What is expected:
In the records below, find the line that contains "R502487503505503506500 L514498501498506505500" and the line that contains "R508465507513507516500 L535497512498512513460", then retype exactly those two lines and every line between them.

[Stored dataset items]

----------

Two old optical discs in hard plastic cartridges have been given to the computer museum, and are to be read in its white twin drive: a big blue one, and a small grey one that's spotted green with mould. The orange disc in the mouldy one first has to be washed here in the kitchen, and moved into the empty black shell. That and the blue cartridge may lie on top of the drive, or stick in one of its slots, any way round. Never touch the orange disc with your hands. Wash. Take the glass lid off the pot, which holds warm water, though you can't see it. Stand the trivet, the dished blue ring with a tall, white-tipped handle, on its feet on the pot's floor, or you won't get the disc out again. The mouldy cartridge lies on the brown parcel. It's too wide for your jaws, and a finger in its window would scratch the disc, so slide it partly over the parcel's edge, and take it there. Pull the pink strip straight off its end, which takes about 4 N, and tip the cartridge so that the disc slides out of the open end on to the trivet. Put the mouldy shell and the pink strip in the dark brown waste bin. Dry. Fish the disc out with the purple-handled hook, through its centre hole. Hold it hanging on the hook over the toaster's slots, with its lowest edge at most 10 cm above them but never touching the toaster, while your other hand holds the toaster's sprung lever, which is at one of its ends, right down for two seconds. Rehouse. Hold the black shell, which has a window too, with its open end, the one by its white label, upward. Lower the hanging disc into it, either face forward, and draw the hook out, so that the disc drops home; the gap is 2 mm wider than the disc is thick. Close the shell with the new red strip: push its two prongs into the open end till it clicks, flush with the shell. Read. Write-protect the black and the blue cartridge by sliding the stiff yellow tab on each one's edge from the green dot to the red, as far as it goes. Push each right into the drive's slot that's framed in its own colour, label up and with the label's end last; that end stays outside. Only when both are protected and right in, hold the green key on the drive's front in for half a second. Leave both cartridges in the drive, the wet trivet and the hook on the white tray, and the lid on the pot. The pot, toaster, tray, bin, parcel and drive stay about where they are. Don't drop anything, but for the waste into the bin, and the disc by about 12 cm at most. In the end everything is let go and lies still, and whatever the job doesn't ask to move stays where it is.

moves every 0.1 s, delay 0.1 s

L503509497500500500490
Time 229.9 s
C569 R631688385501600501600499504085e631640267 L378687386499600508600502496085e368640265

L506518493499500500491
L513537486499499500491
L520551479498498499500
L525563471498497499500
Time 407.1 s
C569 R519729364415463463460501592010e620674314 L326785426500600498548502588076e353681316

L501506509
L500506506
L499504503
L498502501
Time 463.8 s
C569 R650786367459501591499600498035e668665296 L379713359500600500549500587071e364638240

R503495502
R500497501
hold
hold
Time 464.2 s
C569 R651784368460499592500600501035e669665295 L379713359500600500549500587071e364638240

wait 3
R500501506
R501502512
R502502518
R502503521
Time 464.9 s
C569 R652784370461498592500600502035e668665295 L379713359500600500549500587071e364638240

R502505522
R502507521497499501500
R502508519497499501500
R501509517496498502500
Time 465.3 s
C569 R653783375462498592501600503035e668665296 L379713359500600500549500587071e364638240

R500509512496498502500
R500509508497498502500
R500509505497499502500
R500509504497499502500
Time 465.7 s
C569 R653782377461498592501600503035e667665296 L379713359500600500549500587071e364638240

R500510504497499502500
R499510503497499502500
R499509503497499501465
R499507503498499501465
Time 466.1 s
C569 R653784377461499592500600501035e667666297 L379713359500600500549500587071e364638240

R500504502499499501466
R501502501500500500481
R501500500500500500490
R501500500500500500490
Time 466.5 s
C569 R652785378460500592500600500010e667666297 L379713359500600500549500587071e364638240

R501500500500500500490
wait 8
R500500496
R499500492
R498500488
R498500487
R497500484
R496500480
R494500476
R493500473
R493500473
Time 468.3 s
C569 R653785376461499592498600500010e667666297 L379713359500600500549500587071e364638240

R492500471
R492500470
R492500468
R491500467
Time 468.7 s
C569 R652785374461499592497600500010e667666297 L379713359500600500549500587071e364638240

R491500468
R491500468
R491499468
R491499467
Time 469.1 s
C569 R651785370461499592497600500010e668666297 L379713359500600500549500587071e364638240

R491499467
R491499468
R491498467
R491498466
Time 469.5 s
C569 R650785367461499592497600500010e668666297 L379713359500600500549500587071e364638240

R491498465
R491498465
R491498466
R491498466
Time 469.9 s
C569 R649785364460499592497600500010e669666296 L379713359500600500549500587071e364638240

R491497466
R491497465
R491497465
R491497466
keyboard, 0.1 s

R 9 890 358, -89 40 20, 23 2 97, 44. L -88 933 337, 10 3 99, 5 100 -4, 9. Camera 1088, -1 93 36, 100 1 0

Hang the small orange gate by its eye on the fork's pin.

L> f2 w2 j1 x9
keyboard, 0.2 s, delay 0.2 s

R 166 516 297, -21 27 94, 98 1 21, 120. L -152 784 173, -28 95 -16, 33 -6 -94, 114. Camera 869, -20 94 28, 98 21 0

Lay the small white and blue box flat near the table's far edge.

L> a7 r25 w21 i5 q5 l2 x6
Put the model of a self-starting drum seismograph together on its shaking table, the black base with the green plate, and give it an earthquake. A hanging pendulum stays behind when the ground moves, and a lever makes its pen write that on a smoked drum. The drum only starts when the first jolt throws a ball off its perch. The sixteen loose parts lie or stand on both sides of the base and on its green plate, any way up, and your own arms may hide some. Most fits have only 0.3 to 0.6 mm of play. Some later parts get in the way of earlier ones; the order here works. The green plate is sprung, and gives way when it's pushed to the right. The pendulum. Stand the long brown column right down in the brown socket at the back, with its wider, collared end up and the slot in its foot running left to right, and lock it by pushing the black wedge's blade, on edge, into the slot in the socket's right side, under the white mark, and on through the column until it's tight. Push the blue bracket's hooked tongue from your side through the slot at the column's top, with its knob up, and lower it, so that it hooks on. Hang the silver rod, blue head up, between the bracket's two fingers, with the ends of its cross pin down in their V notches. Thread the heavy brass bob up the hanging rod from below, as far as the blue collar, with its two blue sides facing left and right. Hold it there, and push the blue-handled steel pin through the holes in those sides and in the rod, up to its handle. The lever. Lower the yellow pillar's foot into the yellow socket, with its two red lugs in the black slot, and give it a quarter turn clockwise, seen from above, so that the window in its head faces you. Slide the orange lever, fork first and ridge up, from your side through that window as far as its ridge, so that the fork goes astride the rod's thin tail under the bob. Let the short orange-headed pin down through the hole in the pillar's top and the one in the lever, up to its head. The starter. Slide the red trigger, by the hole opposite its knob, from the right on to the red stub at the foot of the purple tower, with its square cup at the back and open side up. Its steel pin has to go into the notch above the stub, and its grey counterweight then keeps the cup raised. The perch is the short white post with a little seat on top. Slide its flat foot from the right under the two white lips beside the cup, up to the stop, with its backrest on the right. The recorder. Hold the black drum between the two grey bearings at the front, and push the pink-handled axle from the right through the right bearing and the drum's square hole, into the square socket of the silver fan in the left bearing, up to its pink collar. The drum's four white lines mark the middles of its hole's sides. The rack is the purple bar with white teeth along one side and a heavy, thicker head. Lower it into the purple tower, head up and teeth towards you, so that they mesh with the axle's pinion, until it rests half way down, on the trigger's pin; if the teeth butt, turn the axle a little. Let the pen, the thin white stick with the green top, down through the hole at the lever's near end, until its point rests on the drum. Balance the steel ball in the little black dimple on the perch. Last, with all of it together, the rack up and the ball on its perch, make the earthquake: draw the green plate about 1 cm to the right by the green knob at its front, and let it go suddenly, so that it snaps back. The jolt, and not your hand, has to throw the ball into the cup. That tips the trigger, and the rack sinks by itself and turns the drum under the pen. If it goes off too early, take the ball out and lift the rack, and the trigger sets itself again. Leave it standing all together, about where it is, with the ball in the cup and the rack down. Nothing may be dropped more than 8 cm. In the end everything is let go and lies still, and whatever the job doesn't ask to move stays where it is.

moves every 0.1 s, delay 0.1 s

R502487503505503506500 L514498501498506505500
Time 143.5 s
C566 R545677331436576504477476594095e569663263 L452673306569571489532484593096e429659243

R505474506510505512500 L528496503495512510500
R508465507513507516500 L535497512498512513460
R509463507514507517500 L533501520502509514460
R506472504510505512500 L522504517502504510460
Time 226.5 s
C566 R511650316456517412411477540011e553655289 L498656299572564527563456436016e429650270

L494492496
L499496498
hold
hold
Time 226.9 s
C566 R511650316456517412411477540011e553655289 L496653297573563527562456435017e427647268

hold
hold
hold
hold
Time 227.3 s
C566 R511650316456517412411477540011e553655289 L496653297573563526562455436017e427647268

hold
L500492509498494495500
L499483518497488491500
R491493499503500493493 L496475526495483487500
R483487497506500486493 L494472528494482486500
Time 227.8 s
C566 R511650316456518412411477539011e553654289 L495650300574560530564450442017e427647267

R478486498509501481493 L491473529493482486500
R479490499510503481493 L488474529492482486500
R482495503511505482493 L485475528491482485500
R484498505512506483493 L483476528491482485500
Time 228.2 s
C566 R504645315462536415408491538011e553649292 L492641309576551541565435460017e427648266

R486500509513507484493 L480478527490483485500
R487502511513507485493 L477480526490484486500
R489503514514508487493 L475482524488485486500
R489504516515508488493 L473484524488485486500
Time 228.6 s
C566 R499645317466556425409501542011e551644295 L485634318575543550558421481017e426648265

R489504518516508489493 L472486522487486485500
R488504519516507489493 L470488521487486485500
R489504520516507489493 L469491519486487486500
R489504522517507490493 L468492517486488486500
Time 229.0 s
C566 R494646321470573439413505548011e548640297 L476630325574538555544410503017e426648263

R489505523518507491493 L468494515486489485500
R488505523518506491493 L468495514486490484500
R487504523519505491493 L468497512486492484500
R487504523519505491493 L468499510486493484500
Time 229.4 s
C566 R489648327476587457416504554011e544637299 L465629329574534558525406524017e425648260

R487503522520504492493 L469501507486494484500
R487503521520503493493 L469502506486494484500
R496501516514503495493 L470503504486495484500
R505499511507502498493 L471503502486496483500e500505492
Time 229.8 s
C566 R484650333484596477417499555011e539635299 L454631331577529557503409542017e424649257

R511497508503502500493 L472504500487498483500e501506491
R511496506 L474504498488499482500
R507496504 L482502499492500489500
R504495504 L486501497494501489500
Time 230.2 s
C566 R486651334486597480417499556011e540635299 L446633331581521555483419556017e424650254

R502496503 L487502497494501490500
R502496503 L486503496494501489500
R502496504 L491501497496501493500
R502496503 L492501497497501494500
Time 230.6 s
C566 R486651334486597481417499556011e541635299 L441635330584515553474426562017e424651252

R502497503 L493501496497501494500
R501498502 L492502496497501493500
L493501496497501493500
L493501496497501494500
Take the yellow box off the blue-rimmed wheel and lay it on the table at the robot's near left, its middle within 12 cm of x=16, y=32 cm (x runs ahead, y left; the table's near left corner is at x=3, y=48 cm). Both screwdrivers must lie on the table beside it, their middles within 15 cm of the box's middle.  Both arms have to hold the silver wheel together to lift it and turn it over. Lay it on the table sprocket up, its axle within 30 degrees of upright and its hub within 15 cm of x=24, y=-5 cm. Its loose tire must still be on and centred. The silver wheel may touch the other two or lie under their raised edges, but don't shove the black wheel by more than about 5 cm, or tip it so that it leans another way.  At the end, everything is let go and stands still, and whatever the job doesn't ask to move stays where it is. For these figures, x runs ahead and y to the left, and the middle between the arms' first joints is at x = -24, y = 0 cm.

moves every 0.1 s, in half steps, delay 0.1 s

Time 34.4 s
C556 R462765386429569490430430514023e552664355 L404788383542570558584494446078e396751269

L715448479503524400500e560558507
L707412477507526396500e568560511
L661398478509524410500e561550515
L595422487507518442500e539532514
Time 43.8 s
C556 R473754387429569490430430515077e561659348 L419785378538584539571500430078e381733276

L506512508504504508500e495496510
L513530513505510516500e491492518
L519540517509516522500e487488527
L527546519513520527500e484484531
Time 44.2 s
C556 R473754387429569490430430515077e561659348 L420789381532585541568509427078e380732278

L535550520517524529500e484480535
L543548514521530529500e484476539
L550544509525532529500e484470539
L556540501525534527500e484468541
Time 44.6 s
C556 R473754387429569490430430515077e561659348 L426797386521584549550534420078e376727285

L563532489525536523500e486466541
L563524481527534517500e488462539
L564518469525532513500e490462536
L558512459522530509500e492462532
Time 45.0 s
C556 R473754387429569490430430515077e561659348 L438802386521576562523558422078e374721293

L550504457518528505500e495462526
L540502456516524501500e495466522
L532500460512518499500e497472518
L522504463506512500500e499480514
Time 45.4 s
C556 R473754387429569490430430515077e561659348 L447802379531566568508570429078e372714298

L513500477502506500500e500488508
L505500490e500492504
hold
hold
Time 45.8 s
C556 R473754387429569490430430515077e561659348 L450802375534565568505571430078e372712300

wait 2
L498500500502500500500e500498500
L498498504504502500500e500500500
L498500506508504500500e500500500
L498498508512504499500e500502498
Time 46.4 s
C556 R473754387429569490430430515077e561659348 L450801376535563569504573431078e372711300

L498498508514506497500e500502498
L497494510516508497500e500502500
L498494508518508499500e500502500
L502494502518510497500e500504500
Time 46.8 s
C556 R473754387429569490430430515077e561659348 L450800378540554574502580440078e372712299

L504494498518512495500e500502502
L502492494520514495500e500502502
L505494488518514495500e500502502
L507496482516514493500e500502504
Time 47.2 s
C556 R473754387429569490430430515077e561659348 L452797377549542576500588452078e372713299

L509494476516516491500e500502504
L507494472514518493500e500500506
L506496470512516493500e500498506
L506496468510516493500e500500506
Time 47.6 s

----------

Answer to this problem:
R502487503505503506500 L514498501498506505500
Time 143.5 s
C566 R545677331436576504477476594095e569663263 L452673306569571489532484593096e429659243

R505474506510505512500 L528496503495512510500
R508465507513507516500 L535497512498512513460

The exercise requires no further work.